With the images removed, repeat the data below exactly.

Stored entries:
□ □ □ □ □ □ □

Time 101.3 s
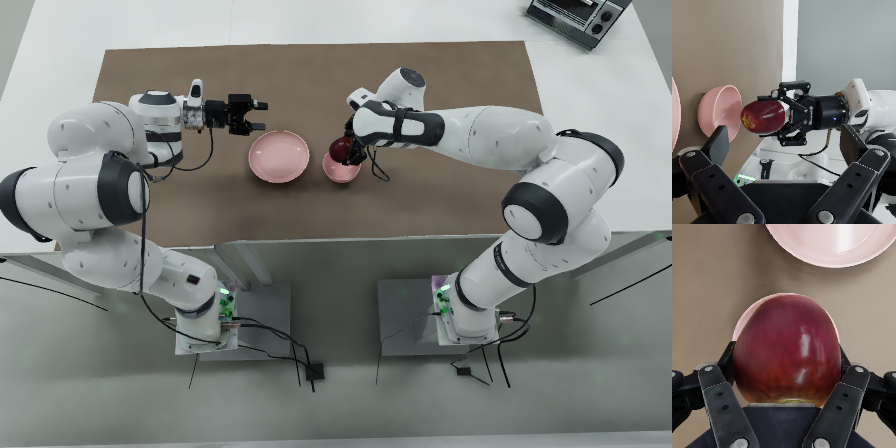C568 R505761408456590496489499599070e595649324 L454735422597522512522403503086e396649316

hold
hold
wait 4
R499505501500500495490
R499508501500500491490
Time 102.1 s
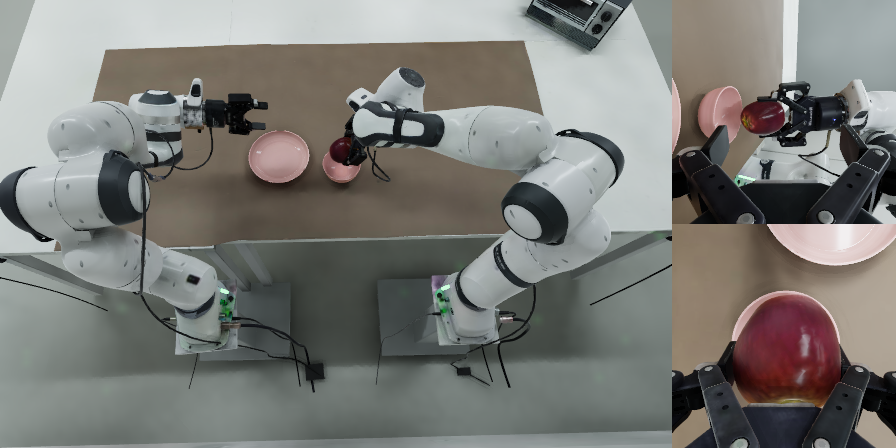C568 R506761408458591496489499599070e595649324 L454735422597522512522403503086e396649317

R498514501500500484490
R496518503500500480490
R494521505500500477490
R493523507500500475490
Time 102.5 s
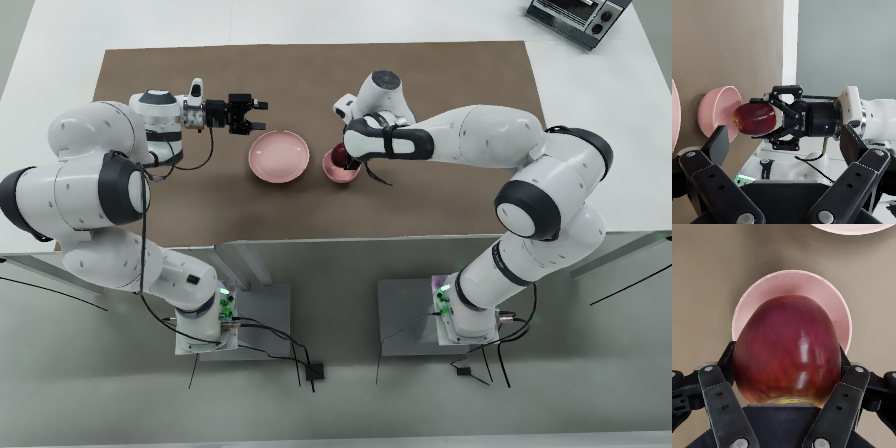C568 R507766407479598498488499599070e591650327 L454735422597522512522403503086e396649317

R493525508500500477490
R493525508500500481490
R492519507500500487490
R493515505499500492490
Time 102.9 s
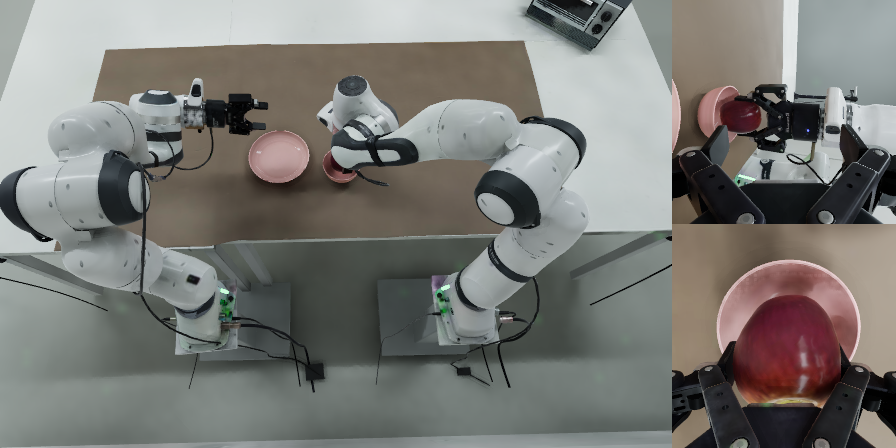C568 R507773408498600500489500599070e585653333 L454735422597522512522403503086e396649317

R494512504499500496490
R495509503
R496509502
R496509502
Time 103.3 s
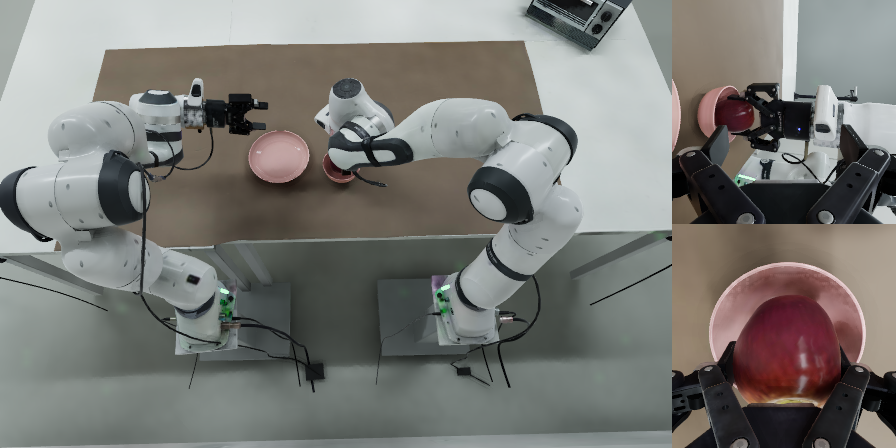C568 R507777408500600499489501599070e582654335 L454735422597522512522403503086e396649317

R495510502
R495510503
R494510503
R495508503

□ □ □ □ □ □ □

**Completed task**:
Time 101.3 s
C568 R505761408456590496489499599070e595649324 L454735422597522512522403503086e396649316

hold
hold
wait 4
R499505501500500495490
R499508501500500491490
Time 102.1 s
C568 R506761408458591496489499599070e595649324 L454735422597522512522403503086e396649317

R498514501500500484490
R496518503500500480490
R494521505500500477490
R493523507500500475490
Time 102.5 s
C568 R507766407479598498488499599070e591650327 L454735422597522512522403503086e396649317

R493525508500500477490
R493525508500500481490
R492519507500500487490
R493515505499500492490
Time 102.9 s
C568 R507773408498600500489500599070e585653333 L454735422597522512522403503086e396649317

R494512504499500496490
R495509503
R496509502
R496509502
Time 103.3 s
C568 R507777408500600499489501599070e582654335 L454735422597522512522403503086e396649317

R495510502
R495510503
R494510503
R495508503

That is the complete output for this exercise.